Here are some things that are helping me with the entire 'Is life fair?' question and everything that comes with it:


Giving up the victim mentality

It wasn't easy to admit I had this mindset for the longest time and only now I am learning to let it go. Of course, it's a lot easier to live by this as we can blame anything and everything for the life we're living (our parents, teachers, bosses, colleagues, partners - the list goes on) but once we really let go of this thought pattern, take responsibility for our lives and realize that pretty much everything comes from us first, there is this amazing feeling of getting our own power back so we can take our lessons from the past experiences, start fresh and strong with a new mindset. I can't even tell you how many times I thought my life would be so much better/easier/whatever if I was born in a different country, in different culture, if I went to another school (again list goes on) but absolutely NOTHING would change if my mindset was still the same. I would just find another things to complain about, other people to blame...

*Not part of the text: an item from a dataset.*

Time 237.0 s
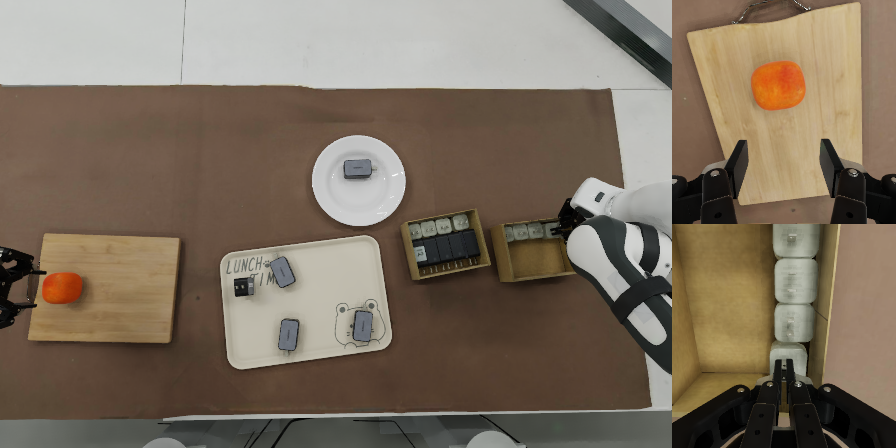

Accepting the fact I might never find answers to some big questions

Another hard one to process but I am trying my best to make peace with the fact that I might never find answers to some questions and that can even include the one I am writing about now 'Is life fair?' - I know that these questions will come to me every now and again and it's okay to think about them out of curiosity and self-reflection but like I said, I tend to overthink and get anxious so now I am practicing releasing these thoughts (I literally imagine them going out from my head into the space, Universe... it sounds silly but it works) and I tell myself that if I really need to find out some of the answers to the deepest questions I have, those answers will come to me when the time is right.


Switching my focus from the things I can't control to the ones I can

We can spend the rest of our lives wondering, complaining or thinking if life is fair or not (same with other big question) but the fact is, by doing that absolutely nothing would change. We can't go back in time, choose to be born in another circumstances or re-live some parts of our lives. All we can do is focus on the now. I am sure everything happens for a reason and every experience is an important lesson that makes us learn, grow and move forward. There's so many things in life we cannot control but there's also plenty we can, some of them being how we process life, how we react to both good and bad things happening, how we spend our time and a lot more.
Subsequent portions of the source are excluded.